Testing for heterogeneity between SNPs in the IV using Cochran’s Q indicated significant heterogeneity in Wald ratios for individual SNPs in the IV (P = 3.6 × 10−16 for overall breast cancer; P = 6.4 × 10−11 for ER-positive breast cancer; P = 6.5 × 10−5 for ER-negative breast cancer), suggesting that some of the 41 SNPs may exert disproportionately large effects on breast cancer risk some of which might act via pathways other than BW. Leave-one-out permutation [Supplementary Figure 1 (b)], Cook’s distance, and stepwise downward “model selection” consistently identified five SNPs with large effects on breast cancer that had an undue influence on the overall results (Supplementary Table 6). The stepwise downward approach suggested that an additional (sixth) SNP also contributed to the observed heterogeneity, while studentised residuals identified three of the five SNPs as outliers (Supplementary Table 6). Removing the five SNPs and repeating the standard IVW method using the remaining 36 SNPs that represented a more homogeneous genetic instrument for BW yielded an OR of 0.92 (95% CI 0.83–1.02; P = 0.11; Cochran’s Q = 49.57 and its associated P = 0.052). Further reducing the potential impact of pleiotropy at the cost of losing power by using the 24-SNP IV constructed after removal of all SNPs associated at P < 9.2 × 10−4 (instead of P < 5 × 10−8) with at least one of seven putative breast cancer risk factors did not significantly change the primary IVW MR result (Fig. 2a). Conversely, using the full 59-SNP IV to leverage maximum statistical power did not meaningfully alter the primary result either (Fig. 2a). Results for each corresponding analysis specific to ER-positive and ER-negative breast cancer are presented in Fig. 2b, c, Supplementary Figures 1 (c) to (f), and Supplementary Table 6. Across all analyses point estimates of the OR were either null or indicated an inverse relationship between BW and adult breast cancer, again contrary to the observational literature.

Multivariable Mendelian randomisation

MR analysis of the 49-SNP IV for BW simultaneously adjusting for the genetically predicted effects of these SNPs on birth length, adult height, adult BMI, age at menarche, and age at menopause using the weighted regression-based framework provided estimates for the association between BW and overall breast cancer risk that were consistent with the univariable results (OR = 0.82; 95% CI 0.60–1.11; P = 0.20; Fig. 2a). The estimates from the multivariable extension of MR-Egger were similar (Fig. 2a) and the corresponding MR-Egger intercept test was not significant (P = 0.89 for overall breast cancer; P = 0.75 for ER-positive breast cancer; P = 0.99 for ER-negative breast cancer). Results specific to ER-positive and ER-negative breast cancer are presented in Fig. 2b, c.


We conducted a two-sample MR study using summary statistics from the largest genome-wide association meta-analyses data sets currently available for BW and for breast cancer susceptibility in adults. Our study provides no evidence to support the association between higher weight at birth and an increased risk of developing breast cancer in later life that was previously reported in observational studies. In fact, we found that higher genetically-predicted BW might, if anything, be associated with reduced breast cancer risk. Our results were robust to the application of different MR approaches, each with its own distinct set of assumptions.
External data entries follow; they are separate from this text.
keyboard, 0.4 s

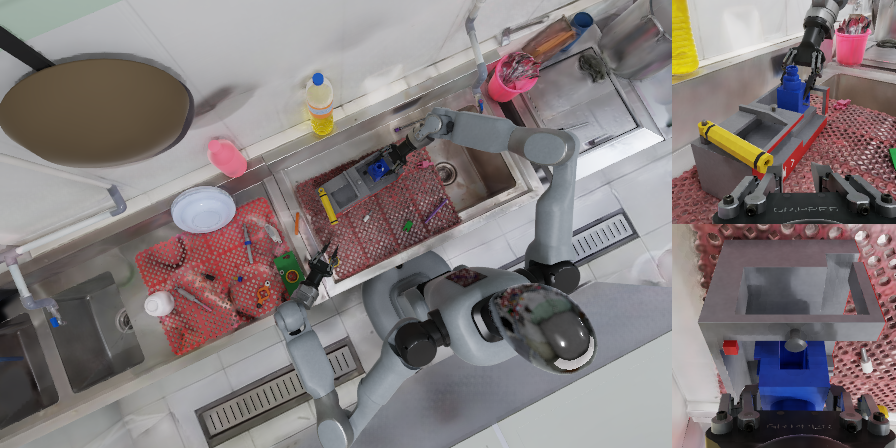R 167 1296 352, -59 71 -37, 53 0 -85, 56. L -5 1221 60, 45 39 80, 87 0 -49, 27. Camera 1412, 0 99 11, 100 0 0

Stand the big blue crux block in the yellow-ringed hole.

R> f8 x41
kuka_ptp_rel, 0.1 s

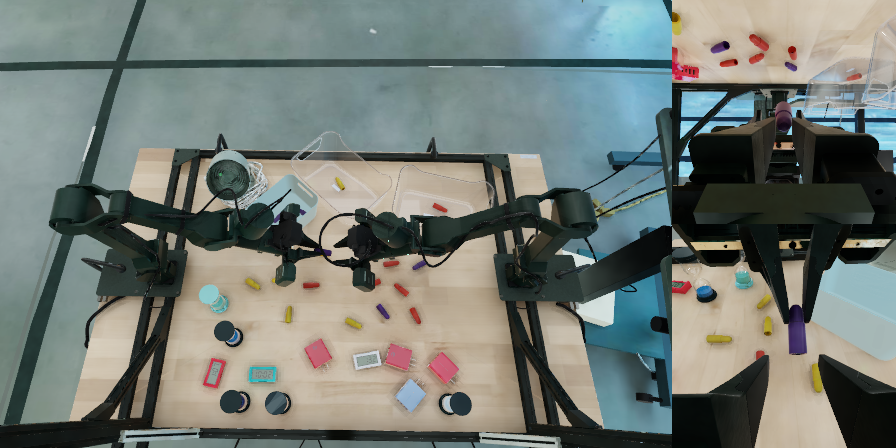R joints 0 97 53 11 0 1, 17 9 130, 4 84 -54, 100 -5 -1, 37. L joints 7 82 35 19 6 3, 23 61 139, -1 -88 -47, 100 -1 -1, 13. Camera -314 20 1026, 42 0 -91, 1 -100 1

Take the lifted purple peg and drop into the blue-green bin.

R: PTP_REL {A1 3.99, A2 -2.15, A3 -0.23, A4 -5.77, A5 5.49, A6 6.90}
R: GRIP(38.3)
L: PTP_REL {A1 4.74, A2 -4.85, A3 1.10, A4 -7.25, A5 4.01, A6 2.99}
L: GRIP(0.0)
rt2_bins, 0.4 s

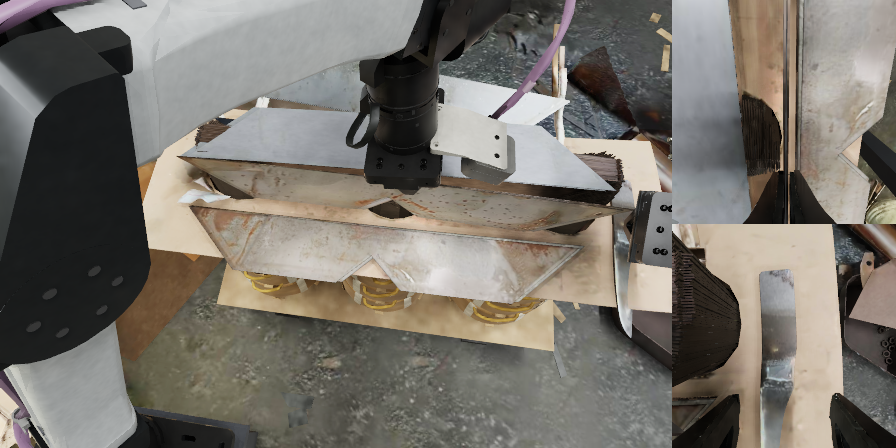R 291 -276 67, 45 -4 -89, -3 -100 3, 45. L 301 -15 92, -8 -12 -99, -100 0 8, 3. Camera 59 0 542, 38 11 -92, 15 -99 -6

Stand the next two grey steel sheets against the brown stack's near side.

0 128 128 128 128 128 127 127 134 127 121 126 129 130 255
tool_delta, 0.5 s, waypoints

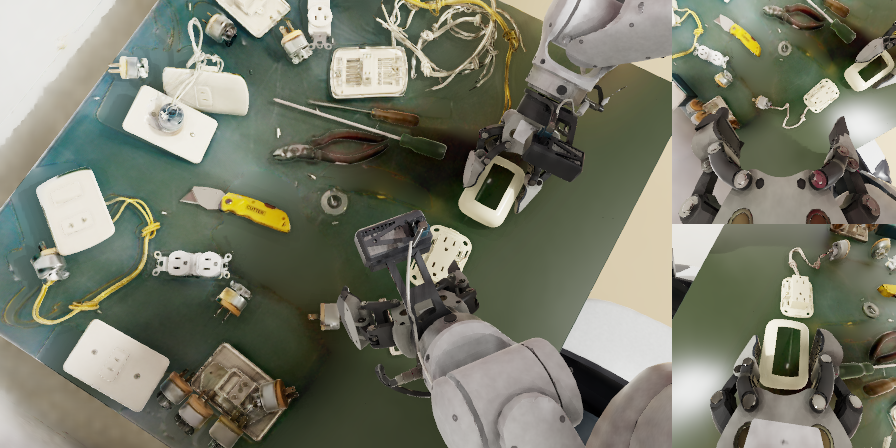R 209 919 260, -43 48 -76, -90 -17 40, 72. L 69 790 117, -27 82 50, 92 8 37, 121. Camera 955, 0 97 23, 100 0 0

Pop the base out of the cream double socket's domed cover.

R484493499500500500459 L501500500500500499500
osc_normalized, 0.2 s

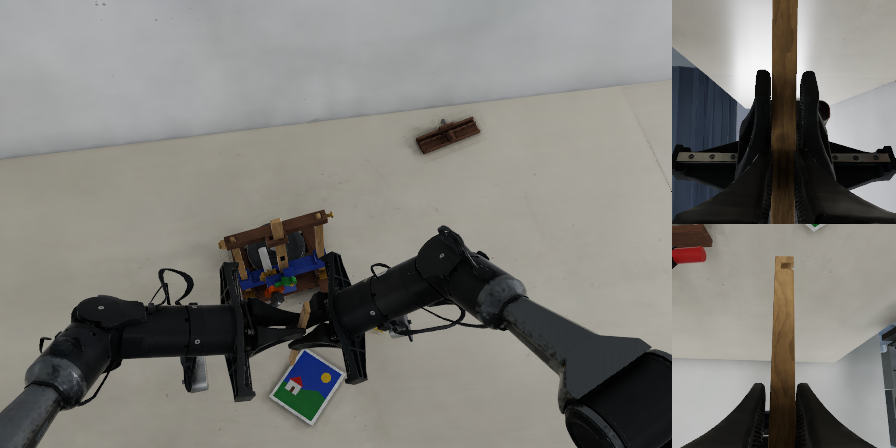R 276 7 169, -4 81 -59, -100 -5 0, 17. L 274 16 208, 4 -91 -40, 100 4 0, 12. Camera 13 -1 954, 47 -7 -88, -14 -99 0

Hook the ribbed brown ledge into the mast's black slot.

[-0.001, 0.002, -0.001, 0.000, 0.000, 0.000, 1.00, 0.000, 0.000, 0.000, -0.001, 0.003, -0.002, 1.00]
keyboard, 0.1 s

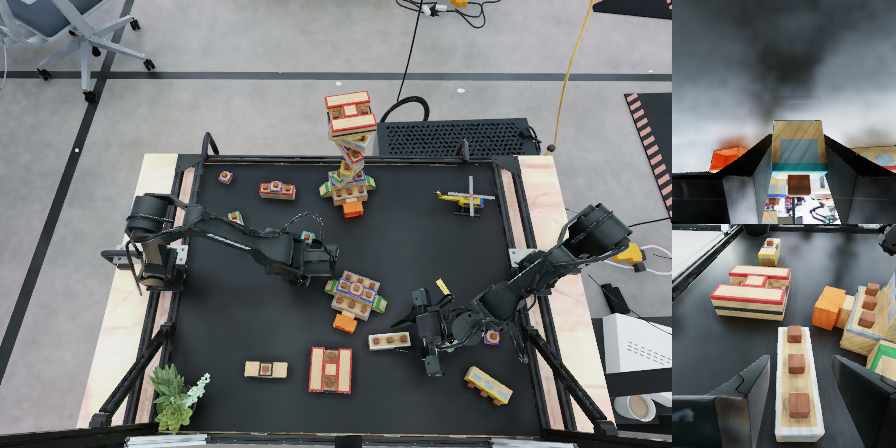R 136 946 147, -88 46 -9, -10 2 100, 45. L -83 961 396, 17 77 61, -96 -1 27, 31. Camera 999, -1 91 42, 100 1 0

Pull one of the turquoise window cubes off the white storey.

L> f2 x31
A few observational studies suggest that the association between higher BW and increased future breast cancer risk is confined to premenopausal women but combined analyses of these studies show that this association does not differ by menopausal status [7, 8]. ER-negative breast cancers are more common in premenopausal women and our MR study did not reveal any differences in the (lack of) association between genetically-predicted BW and breast cancer risk by ER-status (Fig. 2b, c). Some of the epidemiological literature also suggests that longer birth length may be a stronger risk factor for adult breast cancer than, and independently of, higher BW [7]. Birth length is highly correlated with BW and harder to measure as a phenotype making its measurement prone to error. Only two SNP-associations (rs905938 and rs724577) with birth length have been identified at genome-wide significance (P < 5 × 10−8) to date [31]. Both SNPs were also associated at P < 5 × 10−8 with BW and at P < 6 × 10−8 with adult height in the data sets that we used (Supplementary Table 3; the birth length-increasing alleles also increased BW and adult height). We did not use MR to assess the independent effect of birth length on adult breast cancer risk due to the availability of just two SNPs both of which are strongly pleiotropic and the consequent potential for unreliable estimates with such a genetic instrument. We could not include age at first birth and number of children ever born in our multivariable MR analyses since the publicly-available summary genetic association statistics for these two phenotypes were restricted to P-values only. However, only two BW SNPs were associated with age at first birth (rs12823128 and rs7742369) and no SNP was associated with number of children ever born at P < 9.2 × 10−4 (after Bonferroni correction for testing associations at 54 SNPs; Supplementary Table 3). We removed these two SNPs in constructing our 24-SNP IV for univariable MR analysis, which yielded estimates consistent with the other univariable and multivariable MR analyses. Given this result and the lack of strong associations between the other birth weight SNPs and age at first birth and number of children ever born, not being able to adjust for these two putative breast cancer risk factors in our multivariable MR is highly unlikely to have substantially altered the overall conclusion from our MR study.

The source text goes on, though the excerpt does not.